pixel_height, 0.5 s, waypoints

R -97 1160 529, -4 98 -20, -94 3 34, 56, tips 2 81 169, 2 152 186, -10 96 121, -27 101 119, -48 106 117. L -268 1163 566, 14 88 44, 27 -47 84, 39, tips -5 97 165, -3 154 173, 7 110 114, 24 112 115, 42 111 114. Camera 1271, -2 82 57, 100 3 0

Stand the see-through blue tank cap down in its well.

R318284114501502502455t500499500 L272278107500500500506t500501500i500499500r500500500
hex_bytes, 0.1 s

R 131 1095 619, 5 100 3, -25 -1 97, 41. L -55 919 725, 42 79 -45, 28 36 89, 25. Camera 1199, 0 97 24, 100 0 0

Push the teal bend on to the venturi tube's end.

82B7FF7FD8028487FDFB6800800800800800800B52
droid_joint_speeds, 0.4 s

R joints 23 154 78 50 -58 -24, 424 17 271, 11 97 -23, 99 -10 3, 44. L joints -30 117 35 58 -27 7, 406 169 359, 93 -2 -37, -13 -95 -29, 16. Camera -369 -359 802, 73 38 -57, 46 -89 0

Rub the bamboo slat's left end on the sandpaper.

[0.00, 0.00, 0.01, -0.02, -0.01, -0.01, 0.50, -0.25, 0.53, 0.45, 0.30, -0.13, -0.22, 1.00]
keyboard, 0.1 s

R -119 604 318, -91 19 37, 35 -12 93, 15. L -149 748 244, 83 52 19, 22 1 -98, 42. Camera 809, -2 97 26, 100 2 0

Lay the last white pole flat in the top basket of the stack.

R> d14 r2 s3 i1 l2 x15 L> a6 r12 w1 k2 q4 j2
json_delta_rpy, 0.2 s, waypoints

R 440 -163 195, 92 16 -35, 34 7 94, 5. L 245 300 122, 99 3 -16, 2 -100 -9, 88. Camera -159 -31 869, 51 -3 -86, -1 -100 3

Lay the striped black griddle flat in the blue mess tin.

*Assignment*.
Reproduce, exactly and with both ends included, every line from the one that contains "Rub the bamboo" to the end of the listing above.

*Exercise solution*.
Rub the bamboo slat's left end on the sandpaper.

[0.00, 0.00, 0.01, -0.02, -0.01, -0.01, 0.50, -0.25, 0.53, 0.45, 0.30, -0.13, -0.22, 1.00]
keyboard, 0.1 s

R -119 604 318, -91 19 37, 35 -12 93, 15. L -149 748 244, 83 52 19, 22 1 -98, 42. Camera 809, -2 97 26, 100 2 0

Lay the last white pole flat in the top basket of the stack.

R> d14 r2 s3 i1 l2 x15 L> a6 r12 w1 k2 q4 j2
json_delta_rpy, 0.2 s, waypoints

R 440 -163 195, 92 16 -35, 34 7 94, 5. L 245 300 122, 99 3 -16, 2 -100 -9, 88. Camera -159 -31 869, 51 -3 -86, -1 -100 3

Lay the striped black griddle flat in the blue mess tin.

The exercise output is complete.